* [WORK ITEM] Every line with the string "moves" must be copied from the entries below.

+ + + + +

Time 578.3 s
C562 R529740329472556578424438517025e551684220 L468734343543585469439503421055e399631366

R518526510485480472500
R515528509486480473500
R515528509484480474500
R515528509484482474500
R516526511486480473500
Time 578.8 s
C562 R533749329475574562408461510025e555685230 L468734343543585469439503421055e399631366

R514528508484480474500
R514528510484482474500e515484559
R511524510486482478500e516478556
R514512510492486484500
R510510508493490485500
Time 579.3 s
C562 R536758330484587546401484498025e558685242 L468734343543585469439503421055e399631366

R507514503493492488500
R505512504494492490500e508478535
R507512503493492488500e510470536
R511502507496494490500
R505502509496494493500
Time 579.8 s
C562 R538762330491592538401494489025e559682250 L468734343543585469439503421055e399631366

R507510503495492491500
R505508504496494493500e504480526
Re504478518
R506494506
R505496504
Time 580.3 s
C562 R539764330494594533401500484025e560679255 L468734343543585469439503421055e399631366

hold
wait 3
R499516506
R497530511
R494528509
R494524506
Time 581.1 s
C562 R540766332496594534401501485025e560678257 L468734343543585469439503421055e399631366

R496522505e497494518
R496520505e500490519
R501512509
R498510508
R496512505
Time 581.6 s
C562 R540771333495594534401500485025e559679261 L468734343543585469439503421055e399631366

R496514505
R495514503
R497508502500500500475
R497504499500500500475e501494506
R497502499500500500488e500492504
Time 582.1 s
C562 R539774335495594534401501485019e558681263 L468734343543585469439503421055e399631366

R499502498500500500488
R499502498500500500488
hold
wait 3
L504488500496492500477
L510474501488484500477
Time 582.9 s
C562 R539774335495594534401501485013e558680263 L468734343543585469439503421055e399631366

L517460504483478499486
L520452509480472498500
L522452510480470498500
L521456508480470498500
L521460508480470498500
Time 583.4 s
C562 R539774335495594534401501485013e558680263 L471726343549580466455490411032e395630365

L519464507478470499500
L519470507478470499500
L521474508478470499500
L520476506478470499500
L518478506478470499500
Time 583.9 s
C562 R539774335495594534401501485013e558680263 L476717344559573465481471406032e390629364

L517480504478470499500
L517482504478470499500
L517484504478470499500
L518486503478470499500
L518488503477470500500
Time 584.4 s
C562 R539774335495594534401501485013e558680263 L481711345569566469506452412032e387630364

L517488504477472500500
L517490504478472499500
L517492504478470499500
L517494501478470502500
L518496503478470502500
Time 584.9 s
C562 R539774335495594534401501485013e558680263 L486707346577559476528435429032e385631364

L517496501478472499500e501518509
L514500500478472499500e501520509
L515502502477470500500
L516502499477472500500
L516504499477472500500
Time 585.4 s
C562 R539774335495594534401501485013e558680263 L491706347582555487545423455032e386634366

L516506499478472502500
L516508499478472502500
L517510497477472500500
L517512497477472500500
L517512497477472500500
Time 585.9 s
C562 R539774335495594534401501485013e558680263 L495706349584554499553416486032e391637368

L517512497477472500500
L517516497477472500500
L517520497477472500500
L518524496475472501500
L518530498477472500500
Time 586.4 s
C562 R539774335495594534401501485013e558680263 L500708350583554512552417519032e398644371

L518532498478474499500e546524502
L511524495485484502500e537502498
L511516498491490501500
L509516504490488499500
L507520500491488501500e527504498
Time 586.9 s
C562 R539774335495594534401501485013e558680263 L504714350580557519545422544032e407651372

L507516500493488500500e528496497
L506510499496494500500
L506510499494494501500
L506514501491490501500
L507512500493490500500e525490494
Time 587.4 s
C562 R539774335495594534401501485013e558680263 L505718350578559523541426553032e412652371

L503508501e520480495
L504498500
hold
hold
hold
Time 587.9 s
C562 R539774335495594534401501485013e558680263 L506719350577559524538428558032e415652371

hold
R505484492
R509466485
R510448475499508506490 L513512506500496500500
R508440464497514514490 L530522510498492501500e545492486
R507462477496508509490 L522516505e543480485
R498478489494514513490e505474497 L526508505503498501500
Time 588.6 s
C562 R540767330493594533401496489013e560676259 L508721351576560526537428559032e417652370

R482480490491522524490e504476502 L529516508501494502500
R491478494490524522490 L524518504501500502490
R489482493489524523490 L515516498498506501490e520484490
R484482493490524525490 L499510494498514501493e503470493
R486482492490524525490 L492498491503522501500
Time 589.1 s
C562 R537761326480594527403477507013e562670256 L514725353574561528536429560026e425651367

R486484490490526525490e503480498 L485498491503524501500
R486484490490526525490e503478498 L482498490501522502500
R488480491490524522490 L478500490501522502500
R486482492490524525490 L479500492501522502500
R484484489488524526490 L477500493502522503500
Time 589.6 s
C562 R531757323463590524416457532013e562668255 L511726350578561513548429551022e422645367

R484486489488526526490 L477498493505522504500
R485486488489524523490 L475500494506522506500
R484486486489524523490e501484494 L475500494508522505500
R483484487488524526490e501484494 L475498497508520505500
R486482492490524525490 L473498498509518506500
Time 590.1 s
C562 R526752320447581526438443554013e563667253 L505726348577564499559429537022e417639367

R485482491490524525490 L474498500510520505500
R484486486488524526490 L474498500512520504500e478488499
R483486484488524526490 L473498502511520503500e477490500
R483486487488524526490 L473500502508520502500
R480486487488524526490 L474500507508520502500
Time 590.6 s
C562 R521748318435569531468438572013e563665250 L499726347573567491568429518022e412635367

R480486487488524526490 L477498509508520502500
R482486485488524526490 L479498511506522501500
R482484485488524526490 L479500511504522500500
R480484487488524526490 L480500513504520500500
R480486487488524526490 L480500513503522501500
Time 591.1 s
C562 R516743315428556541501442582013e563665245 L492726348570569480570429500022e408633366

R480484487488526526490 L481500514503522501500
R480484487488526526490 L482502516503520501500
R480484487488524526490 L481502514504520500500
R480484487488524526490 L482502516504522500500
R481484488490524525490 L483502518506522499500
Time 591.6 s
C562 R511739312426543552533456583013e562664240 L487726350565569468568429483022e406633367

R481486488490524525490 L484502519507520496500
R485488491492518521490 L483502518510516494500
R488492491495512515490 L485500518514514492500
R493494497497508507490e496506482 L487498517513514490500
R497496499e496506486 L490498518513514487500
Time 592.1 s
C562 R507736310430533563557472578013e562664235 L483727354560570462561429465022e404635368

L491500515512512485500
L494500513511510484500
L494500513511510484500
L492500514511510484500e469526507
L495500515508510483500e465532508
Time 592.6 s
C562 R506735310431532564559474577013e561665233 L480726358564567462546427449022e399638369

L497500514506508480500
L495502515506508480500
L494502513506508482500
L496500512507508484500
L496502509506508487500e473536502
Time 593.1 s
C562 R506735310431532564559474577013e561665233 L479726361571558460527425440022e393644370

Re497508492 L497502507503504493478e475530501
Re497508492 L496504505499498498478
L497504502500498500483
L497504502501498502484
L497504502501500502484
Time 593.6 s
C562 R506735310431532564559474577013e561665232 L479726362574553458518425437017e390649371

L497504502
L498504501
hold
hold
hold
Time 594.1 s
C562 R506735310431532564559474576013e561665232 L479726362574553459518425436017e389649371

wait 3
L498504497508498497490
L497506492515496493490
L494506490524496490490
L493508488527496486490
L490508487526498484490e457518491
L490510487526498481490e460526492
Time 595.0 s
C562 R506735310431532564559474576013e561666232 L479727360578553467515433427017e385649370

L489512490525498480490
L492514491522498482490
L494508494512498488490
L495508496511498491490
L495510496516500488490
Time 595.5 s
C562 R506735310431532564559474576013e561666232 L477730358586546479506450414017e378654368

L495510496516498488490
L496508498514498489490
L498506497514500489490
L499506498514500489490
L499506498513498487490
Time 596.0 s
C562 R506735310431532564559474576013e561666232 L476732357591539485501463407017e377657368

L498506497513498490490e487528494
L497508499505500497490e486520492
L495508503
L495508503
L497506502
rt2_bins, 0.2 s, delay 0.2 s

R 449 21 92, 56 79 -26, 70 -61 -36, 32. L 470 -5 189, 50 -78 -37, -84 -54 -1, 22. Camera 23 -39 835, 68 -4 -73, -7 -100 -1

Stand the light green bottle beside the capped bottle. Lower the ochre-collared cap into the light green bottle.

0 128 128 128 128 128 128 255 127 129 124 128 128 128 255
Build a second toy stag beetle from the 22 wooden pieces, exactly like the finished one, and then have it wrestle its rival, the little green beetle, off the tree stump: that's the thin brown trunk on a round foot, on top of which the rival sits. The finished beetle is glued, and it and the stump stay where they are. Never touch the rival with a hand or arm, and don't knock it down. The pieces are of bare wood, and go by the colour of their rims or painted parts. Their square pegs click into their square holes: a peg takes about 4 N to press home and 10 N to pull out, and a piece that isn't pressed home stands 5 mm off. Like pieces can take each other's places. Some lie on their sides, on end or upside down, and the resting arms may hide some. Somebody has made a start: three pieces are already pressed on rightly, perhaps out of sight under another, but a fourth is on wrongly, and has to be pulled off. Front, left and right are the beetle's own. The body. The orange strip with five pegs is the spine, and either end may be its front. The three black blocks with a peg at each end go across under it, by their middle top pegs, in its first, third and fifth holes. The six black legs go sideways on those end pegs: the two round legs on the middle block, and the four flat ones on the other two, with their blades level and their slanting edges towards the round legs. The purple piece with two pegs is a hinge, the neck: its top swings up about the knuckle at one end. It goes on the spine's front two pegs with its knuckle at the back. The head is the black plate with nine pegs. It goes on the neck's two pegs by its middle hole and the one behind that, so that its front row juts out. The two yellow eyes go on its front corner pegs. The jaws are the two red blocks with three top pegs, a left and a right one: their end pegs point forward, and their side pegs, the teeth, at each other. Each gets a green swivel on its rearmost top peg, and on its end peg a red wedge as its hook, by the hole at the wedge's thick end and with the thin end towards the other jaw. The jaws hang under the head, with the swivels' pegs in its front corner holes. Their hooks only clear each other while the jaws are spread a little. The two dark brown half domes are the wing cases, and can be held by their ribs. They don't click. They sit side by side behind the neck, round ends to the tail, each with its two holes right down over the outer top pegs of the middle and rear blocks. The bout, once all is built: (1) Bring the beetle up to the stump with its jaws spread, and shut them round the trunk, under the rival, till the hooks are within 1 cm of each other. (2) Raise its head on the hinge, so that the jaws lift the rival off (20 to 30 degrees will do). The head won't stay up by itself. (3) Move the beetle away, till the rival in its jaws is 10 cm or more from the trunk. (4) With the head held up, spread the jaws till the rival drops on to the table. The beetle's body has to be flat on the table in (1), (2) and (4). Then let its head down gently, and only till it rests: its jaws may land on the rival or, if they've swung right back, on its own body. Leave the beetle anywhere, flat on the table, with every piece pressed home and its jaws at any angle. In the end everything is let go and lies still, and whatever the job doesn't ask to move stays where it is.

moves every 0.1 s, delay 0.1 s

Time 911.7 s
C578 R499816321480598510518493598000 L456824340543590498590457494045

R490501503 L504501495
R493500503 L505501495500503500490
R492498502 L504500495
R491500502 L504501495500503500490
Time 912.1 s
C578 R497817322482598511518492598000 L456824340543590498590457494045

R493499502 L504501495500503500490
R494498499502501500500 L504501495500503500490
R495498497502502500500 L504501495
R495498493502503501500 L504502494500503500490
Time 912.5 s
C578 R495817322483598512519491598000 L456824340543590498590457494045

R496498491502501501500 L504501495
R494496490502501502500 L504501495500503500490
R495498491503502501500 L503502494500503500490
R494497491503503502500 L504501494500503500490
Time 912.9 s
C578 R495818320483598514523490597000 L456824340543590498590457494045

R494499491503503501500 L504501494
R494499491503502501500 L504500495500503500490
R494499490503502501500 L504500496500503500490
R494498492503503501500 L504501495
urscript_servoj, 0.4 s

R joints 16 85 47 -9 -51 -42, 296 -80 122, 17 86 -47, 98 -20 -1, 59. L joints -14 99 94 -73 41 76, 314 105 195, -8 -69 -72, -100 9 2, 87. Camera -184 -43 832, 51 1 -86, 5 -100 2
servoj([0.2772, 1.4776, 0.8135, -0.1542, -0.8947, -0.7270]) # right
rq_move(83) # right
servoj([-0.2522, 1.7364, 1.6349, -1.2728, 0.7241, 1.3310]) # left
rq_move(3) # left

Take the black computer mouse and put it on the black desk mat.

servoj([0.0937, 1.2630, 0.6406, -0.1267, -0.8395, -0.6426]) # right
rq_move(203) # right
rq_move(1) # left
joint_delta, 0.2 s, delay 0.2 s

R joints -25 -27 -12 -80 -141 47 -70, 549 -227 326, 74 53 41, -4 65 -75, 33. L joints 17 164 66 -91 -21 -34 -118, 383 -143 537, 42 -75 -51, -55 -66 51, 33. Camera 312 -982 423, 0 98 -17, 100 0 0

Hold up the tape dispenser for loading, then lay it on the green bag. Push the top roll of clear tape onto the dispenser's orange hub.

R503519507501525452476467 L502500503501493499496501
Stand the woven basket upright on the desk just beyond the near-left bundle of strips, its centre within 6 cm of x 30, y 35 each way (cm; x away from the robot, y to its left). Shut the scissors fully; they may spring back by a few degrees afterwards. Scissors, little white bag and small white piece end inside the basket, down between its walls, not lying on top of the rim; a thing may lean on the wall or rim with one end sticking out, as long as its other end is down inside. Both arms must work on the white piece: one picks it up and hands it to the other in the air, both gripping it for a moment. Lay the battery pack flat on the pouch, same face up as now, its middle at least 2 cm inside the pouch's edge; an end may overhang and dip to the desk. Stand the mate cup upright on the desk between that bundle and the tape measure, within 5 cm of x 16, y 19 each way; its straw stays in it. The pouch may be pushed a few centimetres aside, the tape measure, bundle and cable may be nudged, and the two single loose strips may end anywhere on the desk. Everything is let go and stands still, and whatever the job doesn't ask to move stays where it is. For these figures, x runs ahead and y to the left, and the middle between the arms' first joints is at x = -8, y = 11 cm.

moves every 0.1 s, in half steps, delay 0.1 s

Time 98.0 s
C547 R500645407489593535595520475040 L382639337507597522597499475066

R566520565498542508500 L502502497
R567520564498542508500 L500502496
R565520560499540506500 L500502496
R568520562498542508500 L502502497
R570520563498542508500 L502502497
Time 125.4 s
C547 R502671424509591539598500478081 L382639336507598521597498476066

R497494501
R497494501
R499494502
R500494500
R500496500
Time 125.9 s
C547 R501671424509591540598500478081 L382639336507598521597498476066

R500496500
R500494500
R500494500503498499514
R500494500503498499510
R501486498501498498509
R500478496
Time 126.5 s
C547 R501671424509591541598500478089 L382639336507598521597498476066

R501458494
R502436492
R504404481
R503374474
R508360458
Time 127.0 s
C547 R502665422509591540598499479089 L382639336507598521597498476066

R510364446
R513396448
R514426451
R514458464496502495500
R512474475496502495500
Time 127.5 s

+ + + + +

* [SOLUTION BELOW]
moves every 0.1 s, delay 0.1 s
moves every 0.1 s, in half steps, delay 0.1 s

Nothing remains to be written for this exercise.